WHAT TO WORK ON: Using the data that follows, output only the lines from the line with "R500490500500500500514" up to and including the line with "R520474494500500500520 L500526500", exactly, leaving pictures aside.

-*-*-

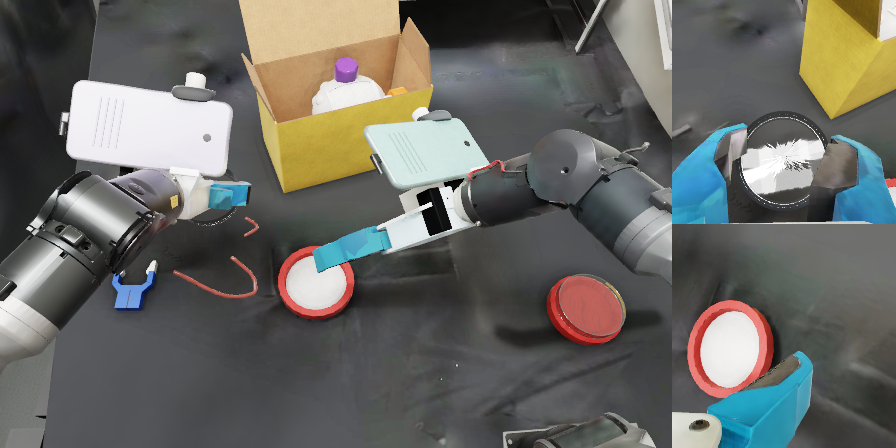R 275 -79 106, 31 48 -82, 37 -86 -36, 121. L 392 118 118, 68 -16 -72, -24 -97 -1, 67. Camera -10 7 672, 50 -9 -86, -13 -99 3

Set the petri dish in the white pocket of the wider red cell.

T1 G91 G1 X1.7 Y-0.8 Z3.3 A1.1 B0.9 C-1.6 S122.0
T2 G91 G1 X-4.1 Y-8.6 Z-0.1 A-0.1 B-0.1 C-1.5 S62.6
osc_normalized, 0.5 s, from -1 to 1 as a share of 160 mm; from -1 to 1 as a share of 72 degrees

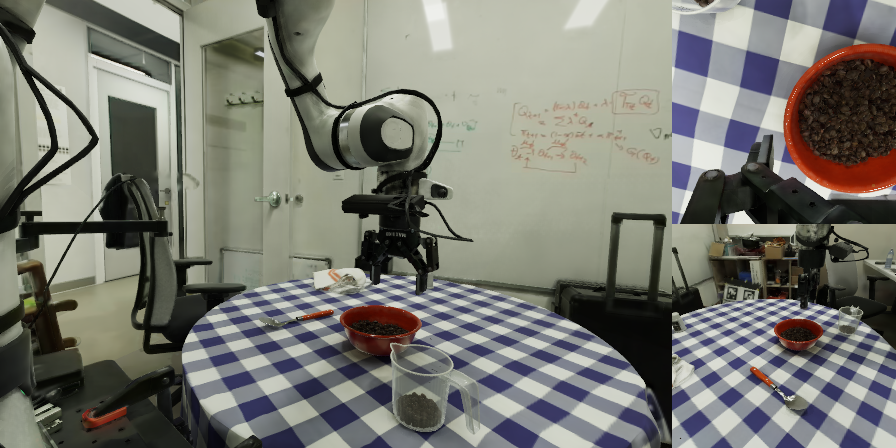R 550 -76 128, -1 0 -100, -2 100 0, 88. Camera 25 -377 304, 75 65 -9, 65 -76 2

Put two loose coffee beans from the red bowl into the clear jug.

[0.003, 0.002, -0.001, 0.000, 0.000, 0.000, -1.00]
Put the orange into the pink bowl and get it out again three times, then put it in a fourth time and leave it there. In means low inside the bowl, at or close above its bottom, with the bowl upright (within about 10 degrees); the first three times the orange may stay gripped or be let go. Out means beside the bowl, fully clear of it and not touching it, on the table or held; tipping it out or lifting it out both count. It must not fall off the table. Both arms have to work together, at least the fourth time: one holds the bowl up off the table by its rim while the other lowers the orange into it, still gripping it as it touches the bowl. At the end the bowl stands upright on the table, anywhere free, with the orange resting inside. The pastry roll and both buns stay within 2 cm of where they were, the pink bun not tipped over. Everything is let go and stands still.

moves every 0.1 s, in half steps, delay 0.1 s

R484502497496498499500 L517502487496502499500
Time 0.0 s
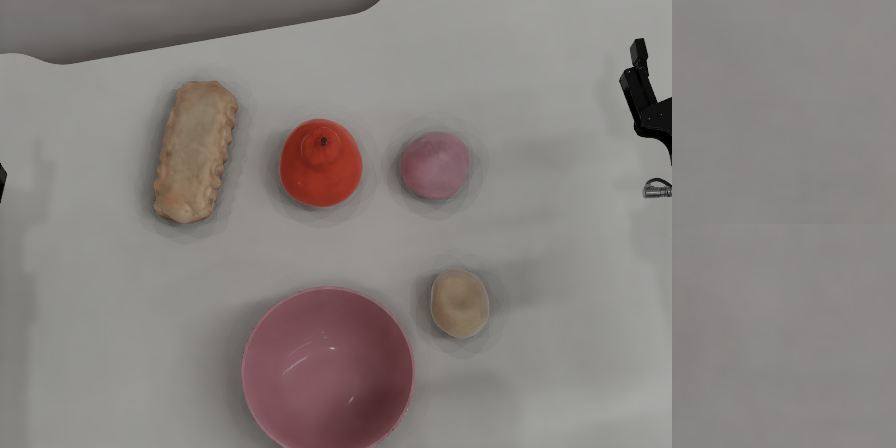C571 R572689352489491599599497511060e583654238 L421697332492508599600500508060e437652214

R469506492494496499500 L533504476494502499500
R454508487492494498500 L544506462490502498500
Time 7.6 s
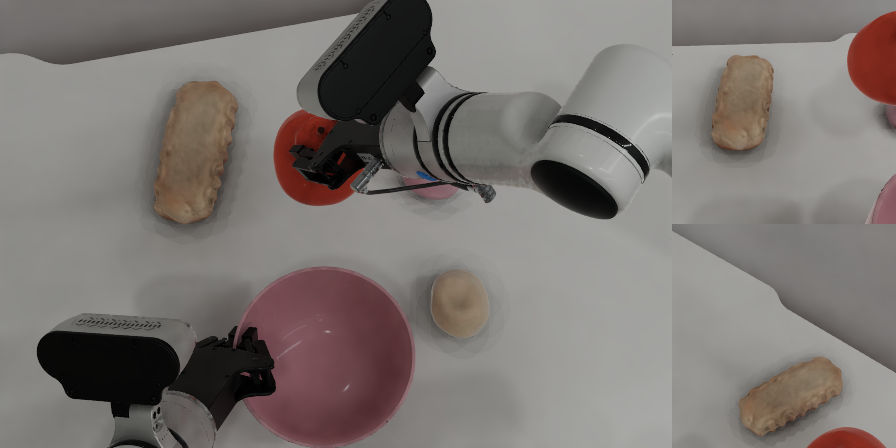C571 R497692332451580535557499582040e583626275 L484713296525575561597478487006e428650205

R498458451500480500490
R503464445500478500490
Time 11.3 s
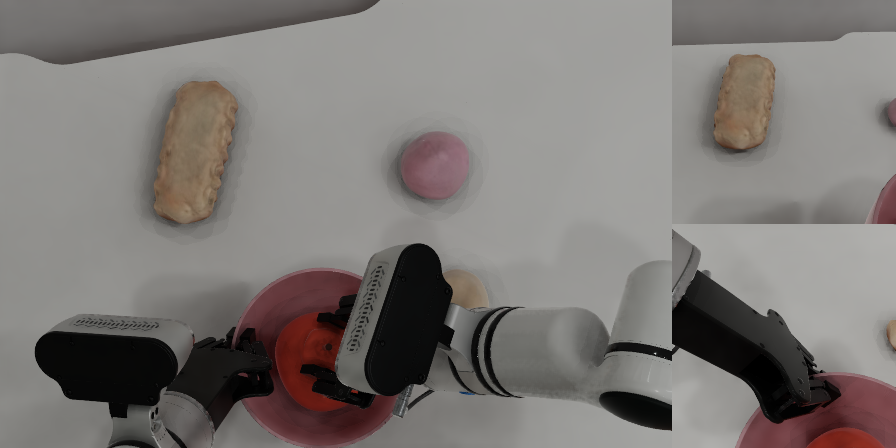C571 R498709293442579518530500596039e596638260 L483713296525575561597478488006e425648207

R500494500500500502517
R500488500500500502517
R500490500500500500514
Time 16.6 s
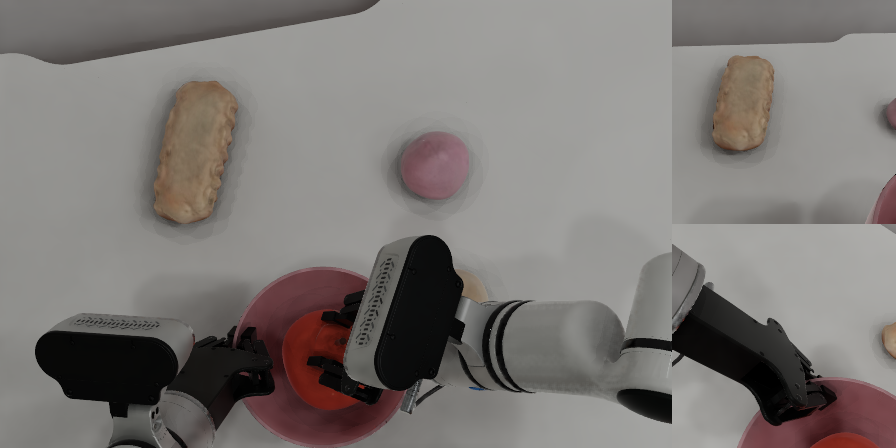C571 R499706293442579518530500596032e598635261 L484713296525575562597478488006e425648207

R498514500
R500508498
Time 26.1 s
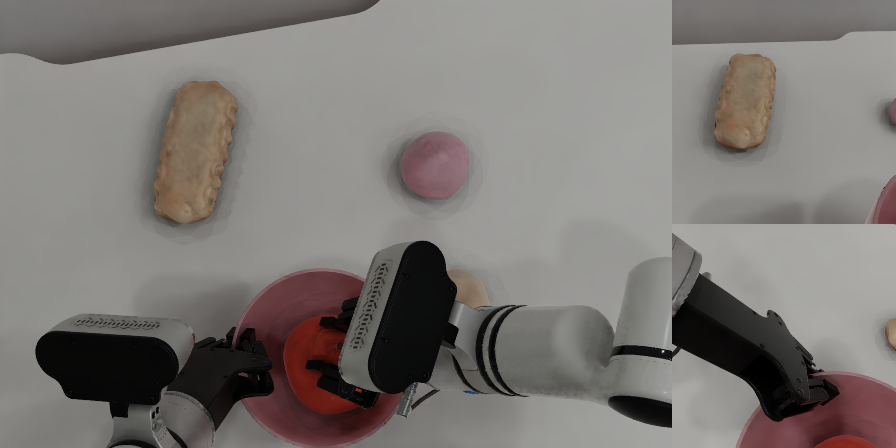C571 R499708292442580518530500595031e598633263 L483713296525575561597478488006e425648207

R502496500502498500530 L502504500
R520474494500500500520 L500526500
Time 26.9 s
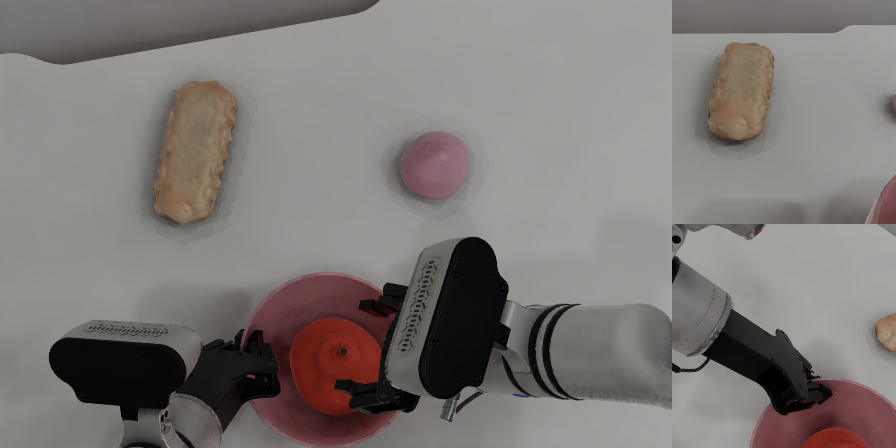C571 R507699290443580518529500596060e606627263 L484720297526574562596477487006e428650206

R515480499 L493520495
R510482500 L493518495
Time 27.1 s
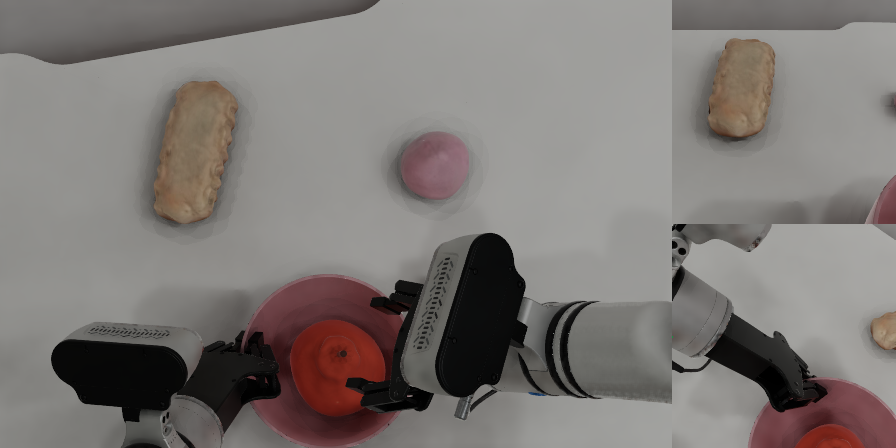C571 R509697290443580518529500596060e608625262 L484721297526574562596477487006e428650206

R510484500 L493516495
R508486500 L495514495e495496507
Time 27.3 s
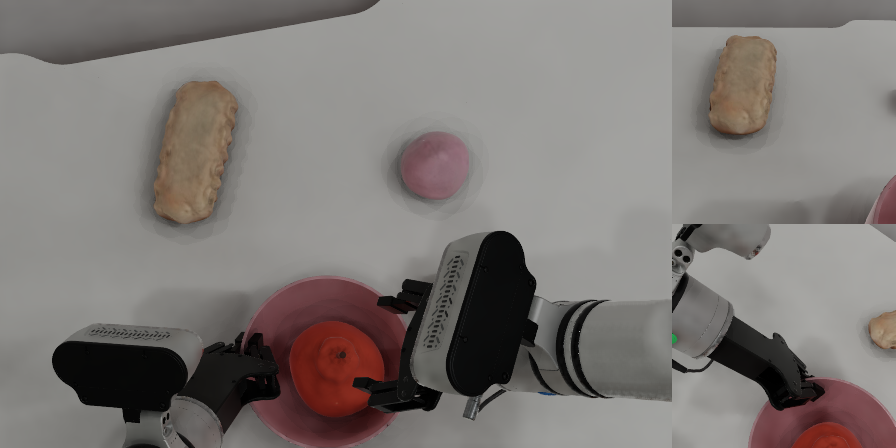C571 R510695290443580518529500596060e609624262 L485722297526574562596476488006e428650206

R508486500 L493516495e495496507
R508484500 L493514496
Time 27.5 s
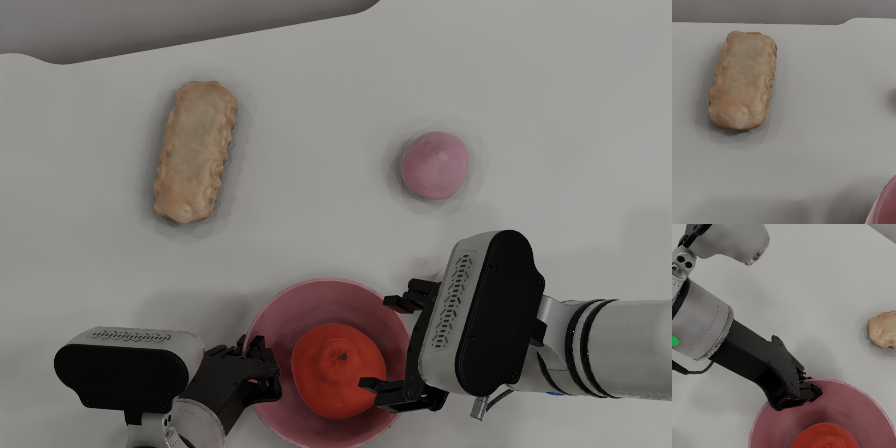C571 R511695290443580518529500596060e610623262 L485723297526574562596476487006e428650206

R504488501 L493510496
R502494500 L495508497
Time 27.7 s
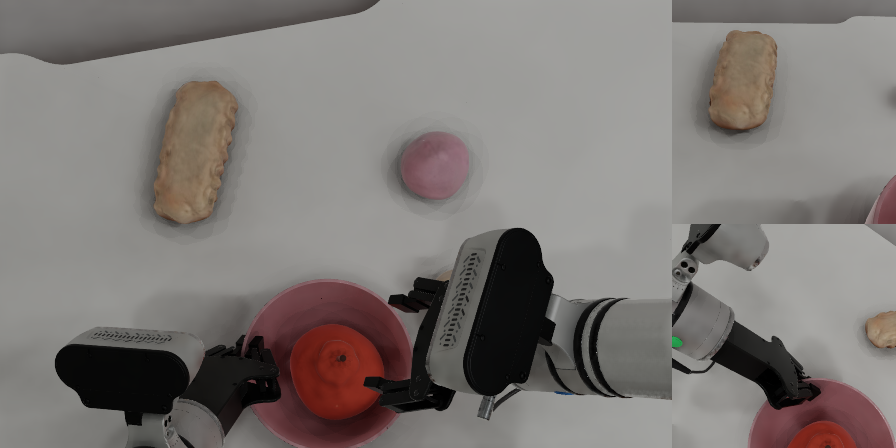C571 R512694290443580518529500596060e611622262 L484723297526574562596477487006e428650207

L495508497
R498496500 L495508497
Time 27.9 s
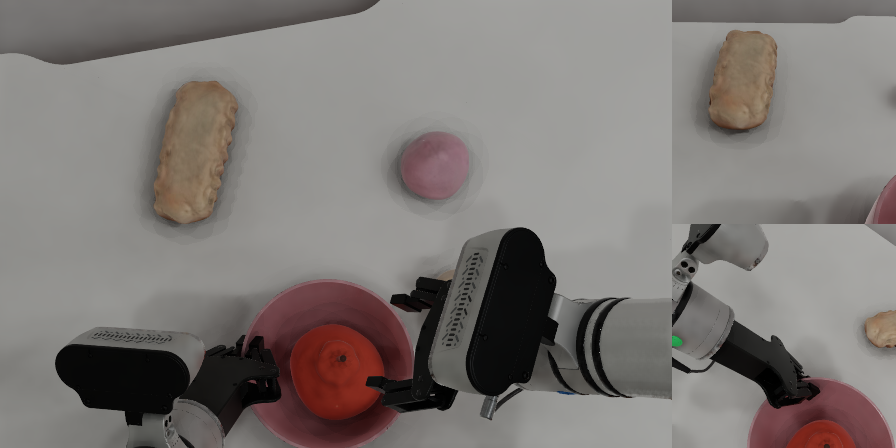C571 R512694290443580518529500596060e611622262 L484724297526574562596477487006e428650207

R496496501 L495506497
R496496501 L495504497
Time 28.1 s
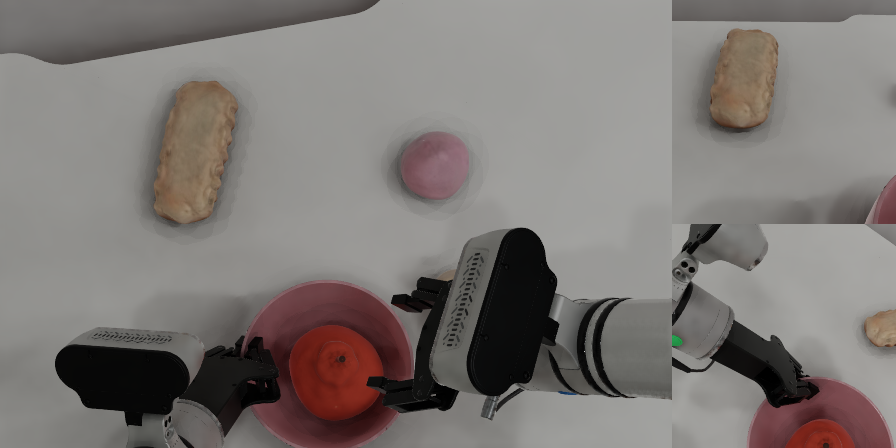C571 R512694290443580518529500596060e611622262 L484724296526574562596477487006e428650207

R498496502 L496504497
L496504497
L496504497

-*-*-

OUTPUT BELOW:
R500490500500500500514
Time 16.6 s
C571 R499706293442579518530500596032e598635261 L484713296525575562597478488006e425648207

R498514500
R500508498
Time 26.1 s
C571 R499708292442580518530500595031e598633263 L483713296525575561597478488006e425648207

R502496500502498500530 L502504500
R520474494500500500520 L500526500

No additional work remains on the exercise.